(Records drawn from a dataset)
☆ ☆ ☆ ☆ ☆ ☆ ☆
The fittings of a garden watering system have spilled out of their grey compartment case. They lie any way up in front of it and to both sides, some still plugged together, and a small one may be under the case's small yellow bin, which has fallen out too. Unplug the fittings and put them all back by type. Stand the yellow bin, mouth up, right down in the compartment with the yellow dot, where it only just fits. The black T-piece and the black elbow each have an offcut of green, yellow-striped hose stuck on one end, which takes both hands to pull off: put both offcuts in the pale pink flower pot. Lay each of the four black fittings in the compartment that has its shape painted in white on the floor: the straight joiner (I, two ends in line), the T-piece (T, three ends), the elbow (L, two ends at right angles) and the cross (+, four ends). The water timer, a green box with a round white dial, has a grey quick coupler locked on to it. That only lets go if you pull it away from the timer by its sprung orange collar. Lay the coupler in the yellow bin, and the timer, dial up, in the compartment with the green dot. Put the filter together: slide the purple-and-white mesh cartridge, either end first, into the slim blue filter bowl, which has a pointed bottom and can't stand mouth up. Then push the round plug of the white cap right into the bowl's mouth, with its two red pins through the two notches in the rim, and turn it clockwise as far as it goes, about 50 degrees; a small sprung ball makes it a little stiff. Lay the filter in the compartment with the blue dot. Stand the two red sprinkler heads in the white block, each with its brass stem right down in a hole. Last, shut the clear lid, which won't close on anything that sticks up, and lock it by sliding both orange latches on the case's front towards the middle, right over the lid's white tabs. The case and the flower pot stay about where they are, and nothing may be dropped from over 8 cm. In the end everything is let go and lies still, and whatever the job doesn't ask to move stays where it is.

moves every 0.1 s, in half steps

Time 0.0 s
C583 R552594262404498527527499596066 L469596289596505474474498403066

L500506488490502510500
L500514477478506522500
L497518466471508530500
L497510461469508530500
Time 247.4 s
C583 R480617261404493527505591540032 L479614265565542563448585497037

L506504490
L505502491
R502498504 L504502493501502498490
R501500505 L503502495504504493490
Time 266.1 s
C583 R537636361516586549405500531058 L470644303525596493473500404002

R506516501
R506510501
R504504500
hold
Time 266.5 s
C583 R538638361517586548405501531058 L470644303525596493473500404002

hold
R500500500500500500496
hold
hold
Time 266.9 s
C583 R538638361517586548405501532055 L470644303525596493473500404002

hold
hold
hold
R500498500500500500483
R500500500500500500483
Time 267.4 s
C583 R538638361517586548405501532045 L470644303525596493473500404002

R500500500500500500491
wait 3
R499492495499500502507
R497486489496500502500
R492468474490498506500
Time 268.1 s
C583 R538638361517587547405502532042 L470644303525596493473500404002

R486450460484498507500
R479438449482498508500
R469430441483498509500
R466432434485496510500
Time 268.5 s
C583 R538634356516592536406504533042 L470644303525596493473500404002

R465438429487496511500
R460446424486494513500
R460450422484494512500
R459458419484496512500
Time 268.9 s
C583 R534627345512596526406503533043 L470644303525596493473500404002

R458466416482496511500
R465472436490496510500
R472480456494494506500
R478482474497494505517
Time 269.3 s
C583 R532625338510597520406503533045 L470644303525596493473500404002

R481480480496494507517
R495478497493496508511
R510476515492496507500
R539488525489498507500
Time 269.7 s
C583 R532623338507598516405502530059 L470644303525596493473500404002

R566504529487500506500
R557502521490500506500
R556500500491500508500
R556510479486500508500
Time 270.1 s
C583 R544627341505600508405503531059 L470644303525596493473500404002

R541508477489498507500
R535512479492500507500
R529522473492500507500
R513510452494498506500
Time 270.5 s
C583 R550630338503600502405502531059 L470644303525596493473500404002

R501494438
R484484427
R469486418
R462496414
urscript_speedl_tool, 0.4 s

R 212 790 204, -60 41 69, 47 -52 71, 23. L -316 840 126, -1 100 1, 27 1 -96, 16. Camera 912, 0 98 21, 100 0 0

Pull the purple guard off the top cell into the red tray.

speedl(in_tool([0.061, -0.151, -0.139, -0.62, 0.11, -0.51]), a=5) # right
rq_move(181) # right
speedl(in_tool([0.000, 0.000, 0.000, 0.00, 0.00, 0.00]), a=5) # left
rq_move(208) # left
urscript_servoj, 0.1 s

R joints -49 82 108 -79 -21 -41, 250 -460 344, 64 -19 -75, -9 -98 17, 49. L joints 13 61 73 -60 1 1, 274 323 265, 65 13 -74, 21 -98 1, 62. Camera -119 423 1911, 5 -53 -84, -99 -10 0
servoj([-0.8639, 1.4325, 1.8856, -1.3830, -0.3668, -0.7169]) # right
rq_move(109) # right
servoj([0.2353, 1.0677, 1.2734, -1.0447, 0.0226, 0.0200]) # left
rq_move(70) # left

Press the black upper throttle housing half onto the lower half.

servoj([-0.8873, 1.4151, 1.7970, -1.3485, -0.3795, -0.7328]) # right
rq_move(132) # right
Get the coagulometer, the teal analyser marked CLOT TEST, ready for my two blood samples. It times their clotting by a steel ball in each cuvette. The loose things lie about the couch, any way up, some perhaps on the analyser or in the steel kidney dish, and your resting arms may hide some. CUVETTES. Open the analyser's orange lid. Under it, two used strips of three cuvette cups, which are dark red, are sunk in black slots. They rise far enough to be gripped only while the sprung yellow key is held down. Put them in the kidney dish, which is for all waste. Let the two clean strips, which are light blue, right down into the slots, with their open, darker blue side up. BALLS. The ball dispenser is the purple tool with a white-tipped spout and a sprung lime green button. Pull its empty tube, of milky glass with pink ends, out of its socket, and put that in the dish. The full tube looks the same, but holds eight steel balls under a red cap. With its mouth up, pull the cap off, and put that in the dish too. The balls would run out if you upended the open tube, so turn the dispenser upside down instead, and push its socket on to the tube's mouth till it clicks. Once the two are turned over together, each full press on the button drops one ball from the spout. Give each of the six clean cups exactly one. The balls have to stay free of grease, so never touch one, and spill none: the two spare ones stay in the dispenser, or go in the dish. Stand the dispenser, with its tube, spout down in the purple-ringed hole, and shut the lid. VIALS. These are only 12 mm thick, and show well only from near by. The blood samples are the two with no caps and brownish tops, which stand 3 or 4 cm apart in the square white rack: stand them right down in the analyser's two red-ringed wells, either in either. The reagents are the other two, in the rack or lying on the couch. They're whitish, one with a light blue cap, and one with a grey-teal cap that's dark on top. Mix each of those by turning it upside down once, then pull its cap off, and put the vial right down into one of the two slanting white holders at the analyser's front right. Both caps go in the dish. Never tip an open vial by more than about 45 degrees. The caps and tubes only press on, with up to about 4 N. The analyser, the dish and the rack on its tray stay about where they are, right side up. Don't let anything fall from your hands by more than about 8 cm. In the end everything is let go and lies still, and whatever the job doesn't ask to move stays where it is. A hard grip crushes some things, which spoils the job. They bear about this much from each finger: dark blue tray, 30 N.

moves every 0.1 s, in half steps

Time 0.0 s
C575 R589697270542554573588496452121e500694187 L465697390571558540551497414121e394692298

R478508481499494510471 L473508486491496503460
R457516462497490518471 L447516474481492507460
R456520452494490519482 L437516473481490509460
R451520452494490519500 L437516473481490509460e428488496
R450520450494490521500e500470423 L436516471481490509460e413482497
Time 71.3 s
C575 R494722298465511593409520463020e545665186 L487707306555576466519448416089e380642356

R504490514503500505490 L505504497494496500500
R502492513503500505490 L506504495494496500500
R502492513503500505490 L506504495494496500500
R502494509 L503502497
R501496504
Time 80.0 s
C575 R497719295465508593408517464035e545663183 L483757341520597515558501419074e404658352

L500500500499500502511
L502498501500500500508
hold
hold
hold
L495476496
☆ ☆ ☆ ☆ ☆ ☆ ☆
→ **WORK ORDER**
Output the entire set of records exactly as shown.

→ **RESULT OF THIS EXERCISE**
The fittings of a garden watering system have spilled out of their grey compartment case. They lie any way up in front of it and to both sides, some still plugged together, and a small one may be under the case's small yellow bin, which has fallen out too. Unplug the fittings and put them all back by type. Stand the yellow bin, mouth up, right down in the compartment with the yellow dot, where it only just fits. The black T-piece and the black elbow each have an offcut of green, yellow-striped hose stuck on one end, which takes both hands to pull off: put both offcuts in the pale pink flower pot. Lay each of the four black fittings in the compartment that has its shape painted in white on the floor: the straight joiner (I, two ends in line), the T-piece (T, three ends), the elbow (L, two ends at right angles) and the cross (+, four ends). The water timer, a green box with a round white dial, has a grey quick coupler locked on to it. That only lets go if you pull it away from the timer by its sprung orange collar. Lay the coupler in the yellow bin, and the timer, dial up, in the compartment with the green dot. Put the filter together: slide the purple-and-white mesh cartridge, either end first, into the slim blue filter bowl, which has a pointed bottom and can't stand mouth up. Then push the round plug of the white cap right into the bowl's mouth, with its two red pins through the two notches in the rim, and turn it clockwise as far as it goes, about 50 degrees; a small sprung ball makes it a little stiff. Lay the filter in the compartment with the blue dot. Stand the two red sprinkler heads in the white block, each with its brass stem right down in a hole. Last, shut the clear lid, which won't close on anything that sticks up, and lock it by sliding both orange latches on the case's front towards the middle, right over the lid's white tabs. The case and the flower pot stay about where they are, and nothing may be dropped from over 8 cm. In the end everything is let go and lies still, and whatever the job doesn't ask to move stays where it is.

moves every 0.1 s, in half steps

Time 0.0 s
C583 R552594262404498527527499596066 L469596289596505474474498403066

L500506488490502510500
L500514477478506522500
L497518466471508530500
L497510461469508530500
Time 247.4 s
C583 R480617261404493527505591540032 L479614265565542563448585497037

L506504490
L505502491
R502498504 L504502493501502498490
R501500505 L503502495504504493490
Time 266.1 s
C583 R537636361516586549405500531058 L470644303525596493473500404002

R506516501
R506510501
R504504500
hold
Time 266.5 s
C583 R538638361517586548405501531058 L470644303525596493473500404002

hold
R500500500500500500496
hold
hold
Time 266.9 s
C583 R538638361517586548405501532055 L470644303525596493473500404002

hold
hold
hold
R500498500500500500483
R500500500500500500483
Time 267.4 s
C583 R538638361517586548405501532045 L470644303525596493473500404002

R500500500500500500491
wait 3
R499492495499500502507
R497486489496500502500
R492468474490498506500
Time 268.1 s
C583 R538638361517587547405502532042 L470644303525596493473500404002

R486450460484498507500
R479438449482498508500
R469430441483498509500
R466432434485496510500
Time 268.5 s
C583 R538634356516592536406504533042 L470644303525596493473500404002

R465438429487496511500
R460446424486494513500
R460450422484494512500
R459458419484496512500
Time 268.9 s
C583 R534627345512596526406503533043 L470644303525596493473500404002

R458466416482496511500
R465472436490496510500
R472480456494494506500
R478482474497494505517
Time 269.3 s
C583 R532625338510597520406503533045 L470644303525596493473500404002

R481480480496494507517
R495478497493496508511
R510476515492496507500
R539488525489498507500
Time 269.7 s
C583 R532623338507598516405502530059 L470644303525596493473500404002

R566504529487500506500
R557502521490500506500
R556500500491500508500
R556510479486500508500
Time 270.1 s
C583 R544627341505600508405503531059 L470644303525596493473500404002

R541508477489498507500
R535512479492500507500
R529522473492500507500
R513510452494498506500
Time 270.5 s
C583 R550630338503600502405502531059 L470644303525596493473500404002

R501494438
R484484427
R469486418
R462496414
urscript_speedl_tool, 0.4 s

R 212 790 204, -60 41 69, 47 -52 71, 23. L -316 840 126, -1 100 1, 27 1 -96, 16. Camera 912, 0 98 21, 100 0 0

Pull the purple guard off the top cell into the red tray.

speedl(in_tool([0.061, -0.151, -0.139, -0.62, 0.11, -0.51]), a=5) # right
rq_move(181) # right
speedl(in_tool([0.000, 0.000, 0.000, 0.00, 0.00, 0.00]), a=5) # left
rq_move(208) # left
urscript_servoj, 0.1 s

R joints -49 82 108 -79 -21 -41, 250 -460 344, 64 -19 -75, -9 -98 17, 49. L joints 13 61 73 -60 1 1, 274 323 265, 65 13 -74, 21 -98 1, 62. Camera -119 423 1911, 5 -53 -84, -99 -10 0
servoj([-0.8639, 1.4325, 1.8856, -1.3830, -0.3668, -0.7169]) # right
rq_move(109) # right
servoj([0.2353, 1.0677, 1.2734, -1.0447, 0.0226, 0.0200]) # left
rq_move(70) # left

Press the black upper throttle housing half onto the lower half.

servoj([-0.8873, 1.4151, 1.7970, -1.3485, -0.3795, -0.7328]) # right
rq_move(132) # right
Get the coagulometer, the teal analyser marked CLOT TEST, ready for my two blood samples. It times their clotting by a steel ball in each cuvette. The loose things lie about the couch, any way up, some perhaps on the analyser or in the steel kidney dish, and your resting arms may hide some. CUVETTES. Open the analyser's orange lid. Under it, two used strips of three cuvette cups, which are dark red, are sunk in black slots. They rise far enough to be gripped only while the sprung yellow key is held down. Put them in the kidney dish, which is for all waste. Let the two clean strips, which are light blue, right down into the slots, with their open, darker blue side up. BALLS. The ball dispenser is the purple tool with a white-tipped spout and a sprung lime green button. Pull its empty tube, of milky glass with pink ends, out of its socket, and put that in the dish. The full tube looks the same, but holds eight steel balls under a red cap. With its mouth up, pull the cap off, and put that in the dish too. The balls would run out if you upended the open tube, so turn the dispenser upside down instead, and push its socket on to the tube's mouth till it clicks. Once the two are turned over together, each full press on the button drops one ball from the spout. Give each of the six clean cups exactly one. The balls have to stay free of grease, so never touch one, and spill none: the two spare ones stay in the dispenser, or go in the dish. Stand the dispenser, with its tube, spout down in the purple-ringed hole, and shut the lid. VIALS. These are only 12 mm thick, and show well only from near by. The blood samples are the two with no caps and brownish tops, which stand 3 or 4 cm apart in the square white rack: stand them right down in the analyser's two red-ringed wells, either in either. The reagents are the other two, in the rack or lying on the couch. They're whitish, one with a light blue cap, and one with a grey-teal cap that's dark on top. Mix each of those by turning it upside down once, then pull its cap off, and put the vial right down into one of the two slanting white holders at the analyser's front right. Both caps go in the dish. Never tip an open vial by more than about 45 degrees. The caps and tubes only press on, with up to about 4 N. The analyser, the dish and the rack on its tray stay about where they are, right side up. Don't let anything fall from your hands by more than about 8 cm. In the end everything is let go and lies still, and whatever the job doesn't ask to move stays where it is. A hard grip crushes some things, which spoils the job. They bear about this much from each finger: dark blue tray, 30 N.

moves every 0.1 s, in half steps

Time 0.0 s
C575 R589697270542554573588496452121e500694187 L465697390571558540551497414121e394692298

R478508481499494510471 L473508486491496503460
R457516462497490518471 L447516474481492507460
R456520452494490519482 L437516473481490509460
R451520452494490519500 L437516473481490509460e428488496
R450520450494490521500e500470423 L436516471481490509460e413482497
Time 71.3 s
C575 R494722298465511593409520463020e545665186 L487707306555576466519448416089e380642356

R504490514503500505490 L505504497494496500500
R502492513503500505490 L506504495494496500500
R502492513503500505490 L506504495494496500500
R502494509 L503502497
R501496504
Time 80.0 s
C575 R497719295465508593408517464035e545663183 L483757341520597515558501419074e404658352

L500500500499500502511
L502498501500500500508
hold
hold
hold
L495476496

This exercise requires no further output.